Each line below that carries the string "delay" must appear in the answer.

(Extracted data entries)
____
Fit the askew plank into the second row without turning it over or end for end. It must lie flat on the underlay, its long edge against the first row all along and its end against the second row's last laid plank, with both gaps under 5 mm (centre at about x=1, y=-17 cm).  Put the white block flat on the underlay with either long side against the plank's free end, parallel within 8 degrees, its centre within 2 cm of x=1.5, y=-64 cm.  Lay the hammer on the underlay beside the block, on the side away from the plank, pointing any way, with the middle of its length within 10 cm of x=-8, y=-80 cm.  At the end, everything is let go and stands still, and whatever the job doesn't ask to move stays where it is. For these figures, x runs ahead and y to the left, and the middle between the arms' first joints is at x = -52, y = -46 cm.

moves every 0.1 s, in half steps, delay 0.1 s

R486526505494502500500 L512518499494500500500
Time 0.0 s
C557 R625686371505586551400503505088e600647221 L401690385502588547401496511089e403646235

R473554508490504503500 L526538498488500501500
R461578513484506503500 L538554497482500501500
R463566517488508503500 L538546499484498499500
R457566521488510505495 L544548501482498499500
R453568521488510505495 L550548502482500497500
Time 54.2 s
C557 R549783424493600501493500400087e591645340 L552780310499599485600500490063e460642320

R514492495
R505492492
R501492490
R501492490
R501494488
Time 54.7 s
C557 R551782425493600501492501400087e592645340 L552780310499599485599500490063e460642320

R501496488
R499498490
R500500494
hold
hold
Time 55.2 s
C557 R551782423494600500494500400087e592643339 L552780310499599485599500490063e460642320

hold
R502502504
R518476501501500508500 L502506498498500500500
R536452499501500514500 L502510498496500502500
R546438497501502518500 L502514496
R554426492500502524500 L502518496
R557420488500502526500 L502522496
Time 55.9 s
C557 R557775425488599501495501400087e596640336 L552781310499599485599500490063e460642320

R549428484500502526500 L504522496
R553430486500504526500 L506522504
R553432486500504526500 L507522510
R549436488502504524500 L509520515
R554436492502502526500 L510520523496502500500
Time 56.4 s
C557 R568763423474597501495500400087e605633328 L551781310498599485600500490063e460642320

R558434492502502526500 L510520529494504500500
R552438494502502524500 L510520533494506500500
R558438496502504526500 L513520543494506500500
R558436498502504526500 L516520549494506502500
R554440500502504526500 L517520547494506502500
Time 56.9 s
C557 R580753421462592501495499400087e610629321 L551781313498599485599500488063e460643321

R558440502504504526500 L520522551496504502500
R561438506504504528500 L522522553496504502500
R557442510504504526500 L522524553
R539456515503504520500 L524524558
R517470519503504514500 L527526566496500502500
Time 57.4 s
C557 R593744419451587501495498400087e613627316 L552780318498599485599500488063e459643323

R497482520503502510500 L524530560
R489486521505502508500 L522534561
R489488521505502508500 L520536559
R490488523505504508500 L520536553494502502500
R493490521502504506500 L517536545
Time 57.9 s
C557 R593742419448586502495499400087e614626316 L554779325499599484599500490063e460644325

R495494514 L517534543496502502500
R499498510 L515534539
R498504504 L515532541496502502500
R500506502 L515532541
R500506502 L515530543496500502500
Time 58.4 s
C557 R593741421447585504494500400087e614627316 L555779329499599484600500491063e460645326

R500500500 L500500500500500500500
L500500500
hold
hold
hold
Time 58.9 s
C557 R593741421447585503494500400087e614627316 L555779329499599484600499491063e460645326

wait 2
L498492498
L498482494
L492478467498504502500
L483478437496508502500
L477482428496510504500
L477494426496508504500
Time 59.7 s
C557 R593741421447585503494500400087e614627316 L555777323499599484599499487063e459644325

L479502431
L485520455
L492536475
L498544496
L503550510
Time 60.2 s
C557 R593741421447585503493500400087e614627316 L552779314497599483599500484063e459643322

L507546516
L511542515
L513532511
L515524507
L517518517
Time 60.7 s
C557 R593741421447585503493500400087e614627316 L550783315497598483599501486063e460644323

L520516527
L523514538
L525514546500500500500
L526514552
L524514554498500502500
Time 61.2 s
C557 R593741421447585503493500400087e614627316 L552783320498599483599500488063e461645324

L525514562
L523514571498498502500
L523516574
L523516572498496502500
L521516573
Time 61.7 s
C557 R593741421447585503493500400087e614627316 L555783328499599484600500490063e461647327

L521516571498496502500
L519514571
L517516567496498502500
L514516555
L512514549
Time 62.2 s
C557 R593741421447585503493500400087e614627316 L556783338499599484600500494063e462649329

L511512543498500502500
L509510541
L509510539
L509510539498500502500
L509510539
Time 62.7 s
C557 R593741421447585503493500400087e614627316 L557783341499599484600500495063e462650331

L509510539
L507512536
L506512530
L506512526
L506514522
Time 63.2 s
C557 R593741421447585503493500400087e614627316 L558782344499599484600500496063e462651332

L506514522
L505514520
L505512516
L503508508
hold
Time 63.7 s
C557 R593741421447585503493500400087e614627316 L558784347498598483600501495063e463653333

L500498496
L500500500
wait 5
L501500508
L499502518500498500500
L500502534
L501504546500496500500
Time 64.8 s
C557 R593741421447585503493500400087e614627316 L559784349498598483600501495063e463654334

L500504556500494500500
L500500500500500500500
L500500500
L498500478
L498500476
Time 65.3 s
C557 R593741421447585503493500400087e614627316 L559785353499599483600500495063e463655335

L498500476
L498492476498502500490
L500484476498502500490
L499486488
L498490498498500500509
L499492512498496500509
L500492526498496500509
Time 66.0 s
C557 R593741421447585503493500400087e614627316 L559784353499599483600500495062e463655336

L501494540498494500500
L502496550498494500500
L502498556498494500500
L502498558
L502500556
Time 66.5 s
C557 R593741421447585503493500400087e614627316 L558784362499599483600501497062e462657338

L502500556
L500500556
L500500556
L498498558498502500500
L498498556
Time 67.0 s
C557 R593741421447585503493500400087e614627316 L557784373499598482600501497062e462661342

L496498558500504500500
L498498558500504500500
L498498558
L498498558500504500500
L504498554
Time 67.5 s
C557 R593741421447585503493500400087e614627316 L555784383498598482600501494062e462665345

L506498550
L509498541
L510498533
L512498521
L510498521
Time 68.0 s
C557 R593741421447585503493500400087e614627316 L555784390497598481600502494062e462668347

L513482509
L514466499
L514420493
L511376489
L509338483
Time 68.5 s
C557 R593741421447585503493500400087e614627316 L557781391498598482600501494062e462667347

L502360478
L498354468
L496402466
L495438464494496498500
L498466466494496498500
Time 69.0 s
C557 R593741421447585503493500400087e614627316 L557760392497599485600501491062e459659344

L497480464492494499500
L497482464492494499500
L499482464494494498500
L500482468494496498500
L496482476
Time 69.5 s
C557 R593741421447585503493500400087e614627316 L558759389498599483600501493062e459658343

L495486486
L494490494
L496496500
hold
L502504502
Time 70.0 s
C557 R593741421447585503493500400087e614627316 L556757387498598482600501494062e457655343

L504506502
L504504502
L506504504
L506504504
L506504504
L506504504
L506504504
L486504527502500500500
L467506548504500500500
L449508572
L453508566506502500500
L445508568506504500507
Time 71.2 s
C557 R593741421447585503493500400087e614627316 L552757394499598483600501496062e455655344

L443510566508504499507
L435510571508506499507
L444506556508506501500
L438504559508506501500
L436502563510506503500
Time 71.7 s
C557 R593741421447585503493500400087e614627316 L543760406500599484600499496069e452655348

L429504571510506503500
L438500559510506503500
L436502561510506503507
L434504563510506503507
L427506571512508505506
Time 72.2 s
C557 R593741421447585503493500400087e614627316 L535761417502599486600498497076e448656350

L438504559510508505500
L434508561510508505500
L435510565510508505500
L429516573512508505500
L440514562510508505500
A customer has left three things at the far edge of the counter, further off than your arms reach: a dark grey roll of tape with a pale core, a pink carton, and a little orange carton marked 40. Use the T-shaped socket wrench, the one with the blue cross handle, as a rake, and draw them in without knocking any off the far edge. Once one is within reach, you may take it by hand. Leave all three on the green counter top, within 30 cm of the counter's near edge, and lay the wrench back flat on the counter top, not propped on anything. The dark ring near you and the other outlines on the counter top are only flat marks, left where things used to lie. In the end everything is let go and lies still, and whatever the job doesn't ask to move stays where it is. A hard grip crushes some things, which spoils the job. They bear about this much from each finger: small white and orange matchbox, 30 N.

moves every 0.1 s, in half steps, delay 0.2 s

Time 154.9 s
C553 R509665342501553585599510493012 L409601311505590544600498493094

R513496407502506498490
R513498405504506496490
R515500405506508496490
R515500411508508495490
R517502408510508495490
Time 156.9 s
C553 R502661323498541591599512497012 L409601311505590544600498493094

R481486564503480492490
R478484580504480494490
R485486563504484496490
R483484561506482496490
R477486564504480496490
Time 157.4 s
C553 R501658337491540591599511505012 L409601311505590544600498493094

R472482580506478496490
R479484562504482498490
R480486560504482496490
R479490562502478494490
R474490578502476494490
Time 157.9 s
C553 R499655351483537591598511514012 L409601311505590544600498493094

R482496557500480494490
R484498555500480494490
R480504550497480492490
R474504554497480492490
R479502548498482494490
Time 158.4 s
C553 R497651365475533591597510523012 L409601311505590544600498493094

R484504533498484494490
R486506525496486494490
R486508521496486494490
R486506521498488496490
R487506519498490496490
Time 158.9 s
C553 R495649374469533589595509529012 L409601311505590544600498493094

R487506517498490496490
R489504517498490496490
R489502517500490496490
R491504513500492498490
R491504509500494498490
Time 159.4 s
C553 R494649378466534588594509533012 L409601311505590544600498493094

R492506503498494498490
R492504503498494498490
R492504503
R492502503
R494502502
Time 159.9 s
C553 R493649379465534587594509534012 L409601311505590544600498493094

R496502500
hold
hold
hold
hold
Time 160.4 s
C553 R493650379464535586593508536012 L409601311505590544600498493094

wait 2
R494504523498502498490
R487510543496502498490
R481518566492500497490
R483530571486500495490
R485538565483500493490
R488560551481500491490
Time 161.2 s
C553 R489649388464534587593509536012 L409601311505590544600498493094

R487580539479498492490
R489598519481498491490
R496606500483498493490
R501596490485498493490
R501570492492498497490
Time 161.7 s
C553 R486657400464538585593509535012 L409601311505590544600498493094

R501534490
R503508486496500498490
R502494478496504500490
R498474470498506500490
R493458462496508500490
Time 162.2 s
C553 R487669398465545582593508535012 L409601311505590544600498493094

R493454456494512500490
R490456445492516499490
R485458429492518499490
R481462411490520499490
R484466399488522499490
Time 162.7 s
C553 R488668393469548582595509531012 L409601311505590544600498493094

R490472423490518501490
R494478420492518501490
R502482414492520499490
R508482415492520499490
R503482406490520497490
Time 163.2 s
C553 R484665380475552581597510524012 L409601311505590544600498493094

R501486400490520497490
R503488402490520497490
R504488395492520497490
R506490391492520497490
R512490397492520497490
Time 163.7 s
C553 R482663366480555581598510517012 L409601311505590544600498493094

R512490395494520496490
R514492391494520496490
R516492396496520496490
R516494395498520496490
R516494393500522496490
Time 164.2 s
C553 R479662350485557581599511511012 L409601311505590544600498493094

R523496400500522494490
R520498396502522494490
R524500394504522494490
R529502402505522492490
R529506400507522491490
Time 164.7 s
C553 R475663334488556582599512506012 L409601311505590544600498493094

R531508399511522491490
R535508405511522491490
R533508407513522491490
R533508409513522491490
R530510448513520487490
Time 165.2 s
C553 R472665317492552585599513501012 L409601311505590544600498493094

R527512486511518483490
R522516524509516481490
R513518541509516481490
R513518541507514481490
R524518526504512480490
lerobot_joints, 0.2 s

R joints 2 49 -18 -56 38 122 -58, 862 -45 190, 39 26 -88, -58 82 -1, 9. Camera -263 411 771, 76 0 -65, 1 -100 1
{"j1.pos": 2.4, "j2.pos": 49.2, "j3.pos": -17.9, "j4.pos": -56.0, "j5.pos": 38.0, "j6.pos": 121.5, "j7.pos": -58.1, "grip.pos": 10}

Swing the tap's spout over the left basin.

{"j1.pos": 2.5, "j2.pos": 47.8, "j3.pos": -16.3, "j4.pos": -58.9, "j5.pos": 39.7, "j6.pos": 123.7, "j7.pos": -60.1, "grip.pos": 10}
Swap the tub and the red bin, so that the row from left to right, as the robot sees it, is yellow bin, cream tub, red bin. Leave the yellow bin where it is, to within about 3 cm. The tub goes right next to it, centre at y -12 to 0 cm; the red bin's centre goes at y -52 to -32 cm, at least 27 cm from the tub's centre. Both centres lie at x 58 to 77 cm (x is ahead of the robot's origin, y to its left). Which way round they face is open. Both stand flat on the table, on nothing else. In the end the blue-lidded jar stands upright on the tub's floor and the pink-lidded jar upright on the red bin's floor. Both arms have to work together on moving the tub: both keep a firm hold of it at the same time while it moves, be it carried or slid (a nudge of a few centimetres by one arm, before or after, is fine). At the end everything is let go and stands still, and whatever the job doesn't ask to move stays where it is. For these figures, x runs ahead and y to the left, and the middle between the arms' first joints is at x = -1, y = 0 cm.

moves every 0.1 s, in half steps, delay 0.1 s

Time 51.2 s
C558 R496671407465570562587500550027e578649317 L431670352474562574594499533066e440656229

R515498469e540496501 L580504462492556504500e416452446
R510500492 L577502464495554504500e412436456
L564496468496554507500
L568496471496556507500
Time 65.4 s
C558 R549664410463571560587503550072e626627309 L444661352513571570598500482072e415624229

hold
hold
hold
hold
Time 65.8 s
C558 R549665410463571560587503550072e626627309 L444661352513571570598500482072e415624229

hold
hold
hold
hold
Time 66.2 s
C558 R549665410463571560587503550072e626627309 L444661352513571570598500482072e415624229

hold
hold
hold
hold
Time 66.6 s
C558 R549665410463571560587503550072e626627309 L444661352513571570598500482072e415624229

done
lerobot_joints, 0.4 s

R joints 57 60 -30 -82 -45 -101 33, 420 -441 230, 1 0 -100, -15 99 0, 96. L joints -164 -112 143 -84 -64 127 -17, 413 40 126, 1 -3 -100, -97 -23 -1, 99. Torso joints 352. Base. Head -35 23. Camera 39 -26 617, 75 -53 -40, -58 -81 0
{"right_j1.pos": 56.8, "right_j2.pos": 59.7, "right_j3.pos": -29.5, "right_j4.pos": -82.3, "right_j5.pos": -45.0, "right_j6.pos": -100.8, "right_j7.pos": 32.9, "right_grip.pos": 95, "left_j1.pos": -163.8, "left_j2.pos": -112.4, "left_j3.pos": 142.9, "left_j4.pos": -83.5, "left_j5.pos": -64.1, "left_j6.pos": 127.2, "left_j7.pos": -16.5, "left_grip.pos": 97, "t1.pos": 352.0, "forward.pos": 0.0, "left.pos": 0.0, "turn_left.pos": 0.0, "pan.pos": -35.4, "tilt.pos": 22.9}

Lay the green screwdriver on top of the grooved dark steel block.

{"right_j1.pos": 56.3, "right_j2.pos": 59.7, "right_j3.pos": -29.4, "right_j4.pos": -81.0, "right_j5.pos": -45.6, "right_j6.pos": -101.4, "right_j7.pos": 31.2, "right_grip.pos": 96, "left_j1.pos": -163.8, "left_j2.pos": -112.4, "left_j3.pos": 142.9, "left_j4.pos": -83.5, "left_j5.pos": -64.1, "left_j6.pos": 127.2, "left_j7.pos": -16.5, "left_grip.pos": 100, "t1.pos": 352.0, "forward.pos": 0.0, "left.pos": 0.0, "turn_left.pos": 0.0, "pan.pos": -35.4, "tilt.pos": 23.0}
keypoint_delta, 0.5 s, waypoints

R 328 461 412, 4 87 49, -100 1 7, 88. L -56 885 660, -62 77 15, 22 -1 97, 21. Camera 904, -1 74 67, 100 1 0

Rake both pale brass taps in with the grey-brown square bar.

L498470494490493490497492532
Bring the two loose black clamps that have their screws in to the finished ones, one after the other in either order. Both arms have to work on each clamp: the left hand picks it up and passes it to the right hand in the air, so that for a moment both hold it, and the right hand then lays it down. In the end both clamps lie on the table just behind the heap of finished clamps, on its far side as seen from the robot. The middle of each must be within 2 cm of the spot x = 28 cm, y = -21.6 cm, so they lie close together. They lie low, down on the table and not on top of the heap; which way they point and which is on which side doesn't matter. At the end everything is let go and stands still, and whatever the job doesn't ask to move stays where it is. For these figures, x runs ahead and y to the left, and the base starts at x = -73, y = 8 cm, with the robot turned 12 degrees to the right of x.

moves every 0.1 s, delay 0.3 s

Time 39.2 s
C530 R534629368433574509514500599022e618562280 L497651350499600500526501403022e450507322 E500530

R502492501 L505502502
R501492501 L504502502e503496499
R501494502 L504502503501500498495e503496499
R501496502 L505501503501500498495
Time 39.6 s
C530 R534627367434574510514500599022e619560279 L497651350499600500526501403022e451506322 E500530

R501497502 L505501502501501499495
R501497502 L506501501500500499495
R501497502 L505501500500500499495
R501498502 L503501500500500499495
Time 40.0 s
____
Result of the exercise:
moves every 0.1 s, in half steps, delay 0.1 s
moves every 0.1 s, in half steps, delay 0.2 s
moves every 0.1 s, in half steps, delay 0.1 s
moves every 0.1 s, delay 0.3 s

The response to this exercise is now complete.